We show example code for a 2-of-3 threshold signing scenario.
(Note that Sodot MPC SDK allows any t-of-n threshold signing setting)
To generate a key we simply run:
Feature BIP-340 (for Bitcoin Taproot) is also supported. More details can be found here.
ECDSA RN:
import { StatefulEcdsa } from '@sodot/sodot-react-native-sdk';
// Your server side creates a room for 3 parties using its API_KEY
// Creating a room uuid should always happen on the server side using your API_KEY, so that the API_KEY is never exposed to the client side
const N = 3;
const T = 2;
const ecdsa = new StatefulEcdsa(); // Note that a stateless Ecdsa class is also available with the same API as the Node and Web SDKs
const API_KEY = 'MY_API_KEY';
const keygenRoomUuid = await ecdsa.createRoom(N, API_KEY);
// All parties call initKeygen to get a keygenId
const keygenId = await ecdsa.initKeygen('myKeyName');
// All parties receive the keygenIds from all other parties
const keygenIds = [keygenId1, keygenId2];
// All parties join the keygen room
const publicKey = await ecdsa.keygen(keygenRoomUuid, N, T, 'myKeyName', keygenIds);
// Pick the derivation path of the public key you want to sign for
const derivationPath = new Uint32Array([44,60,0,0,0]);
// Get the public key for the derivation path
const derivedPubkey = await ecdsa.derivePubkey('myKeyName', derivationPath);
API reference Full details can be found here.
Ed25519 RN:
import { StatefulEd25519 } from '@sodot/sodot-react-native-sdk';
// Your server side creates a room for 3 parties using its API_KEY
// Creating a room uuid should always happen on the server side using your API_KEY, so that the API_KEY is never exposed to the client side
const N = 3;
const T = 2;
const ed25519 = new StatefulEd25519(); // Note that a stateless Ed25519 class is also available with the same API as the Node and Web SDKs
const API_KEY = 'MY_API_KEY';
const keygenRoomUuid = await ed25519.createRoom(N, API_KEY);
// All parties call initKeygen to get a keygenId
const keygenId = await ed25519.initKeygen('myKeyName');
// All parties receive the keygenIds from all other parties
const keygenIds = [keygenId1, keygenId2];
// All parties join the keygen room
const publicKey = await ed25519.keygen(keygenRoomUuid, N, T, 'myKeyName', keygenIds);
// Pick the derivation path of the public key you want to sign for
const derivationPath = new Uint32Array([44,60,0,0,0]);
// Get the public key for the derivation path
const derivedPubkey = await ed25519.derivePubkey('myKeyName', derivationPath);
API reference Full details can be found here.

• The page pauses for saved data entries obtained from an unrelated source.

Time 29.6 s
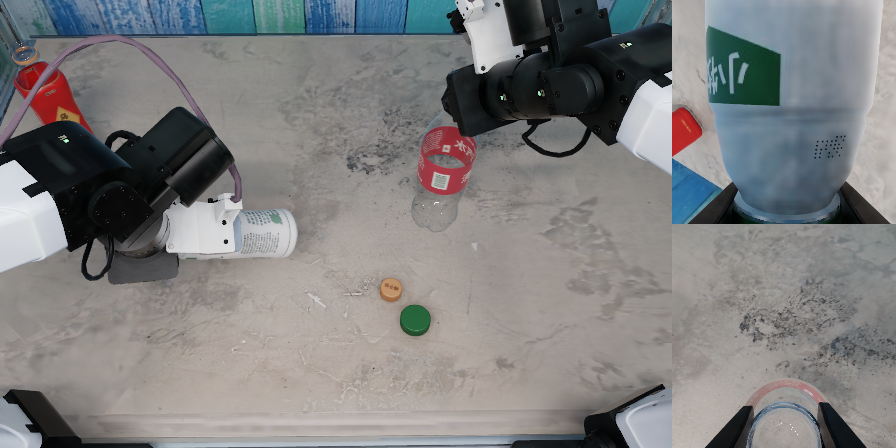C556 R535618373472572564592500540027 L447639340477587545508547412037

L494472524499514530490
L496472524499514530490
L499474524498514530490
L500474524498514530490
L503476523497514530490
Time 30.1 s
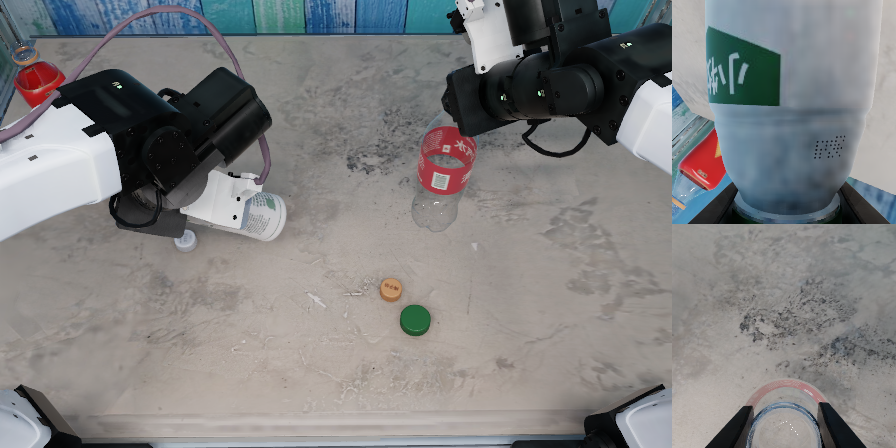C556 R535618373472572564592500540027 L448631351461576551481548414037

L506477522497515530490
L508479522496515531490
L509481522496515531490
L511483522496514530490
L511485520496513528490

Behind the scenes this is the rough flow of communication that occurs:
sequenceDiagram
actor Alice
actor Bob
actor Charlie
participant App as App Server
rect rgb(200,200,230,.3)
Note left of Alice: Keygen Setup
App->>Relay: Create room for 3 participants
Relay->>App: room_id
App->>Alice: room_id
App->>Bob: room_id
App->>Charlie: room_id
par Alice handshakes w/ Bob
Note over Alice,Bob: Propagated externally to the SDK
Alice-->>Bob: keygen_id
Bob-->>Alice: keygen_id
and Alice handshakes w/ Charlie
Note over Alice,Charlie: Propagated externally to the SDK
Alice-->>Charlie: keygen_id
Charlie-->>Alice: keygen_id
and Bob handshakes w/ Charlie
Note over Bob,Charlie: Propagated externally to the SDK
Bob-->>Charlie: keygen_id
Charlie-->>Bob: keygen_id
end
Alice->>Relay: Connect to room_id
Bob->>Relay: Connect to room_id
Charlie->>Relay: Connect to room_id
end
rect rgb(200,230,200,.3)
Note left of Alice: Key Generation
Note over Alice,Charlie: Run Distributed Key Generation
activate Alice
activate Bob
activate Charlie
Alice->>Relay: Relayed Communication
Relay->>Alice:
Bob->>Relay:
Relay->>Bob:
Charlie->>Relay:
Relay->>Charlie:
Note over Alice: Alice has a Key Share
deactivate Alice
Note over Bob: Bob has a Key Share
deactivate Bob
Note over Charlie: Charlie has a Key Share
deactivate Charlie
end
Now that we have key shares on all the devices/servers of the potential signers we can sign by running:
ECDSA RN:
import { StatefulEcdsa, MessageHash } from '@sodot/sodot-react-native-sdk';
// To sign a message, create a signing room on the server side, using your API_KEY
const N = 3;
const T = 2;
const ecdsa = new StatefulEcdsa(); // Note that a stateless Ecdsa class is also available with the same API as the Node and Web SDKs
const API_KEY = 'MY_API_KEY;
const signingRoomUuid = await ecdsa.createRoom(T, API_KEY);
// Pick the derivation path of the public key you want to sign for
const derivationPath = new Uint32Array([44,60,0,0,0]);
// Get the public key for the derivation path
const derivedPubkey = await ecdsa.derivePubkey('myKeyName', derivationPath);
// Hash the message
const messageHash = MessageHash.sha256('my message');
// 2 parties join the signing room
const signature = await ecdsa.sign(signingRoomUuid, 'myKeyName', messageHash, derivationPath);
// This signature can now be verified against derivedPubkey
API reference Full details can be found here.
Ed25519 RN:
import { StatefulEd25519 } from '@sodot/sodot-react-native-sdk';
// To sign a message, create a signing room on the server side, using your API_KEY
const N = 3;
const T = 2;
const ed25519 = new StatefulEd25519(); // Note that a stateless Ed25519 class is also available with the same API as the Node and Web SDKs
const API_KEY = 'MY_API_KEY';
const signingRoomUuid = await ed25519.createRoom(T, API_KEY);
// Pick the derivation path of the public key you want to sign for
const derivationPath = new Uint32Array([44,60,0,0,0]);
// Get the public key for the derivation path
const derivedPubkey = await ed25519.derivePubkey('myKeyName', derivationPath);
// The message as a hex string
const message = 'cafecafe';
// 2 parties join the signing room
const signature = await ecdsa.sign(signingRoomUuid, 'myKeyName', message, derivationPath);
// This signature can now be verified against derivedPubkey
API reference Full details can be found here.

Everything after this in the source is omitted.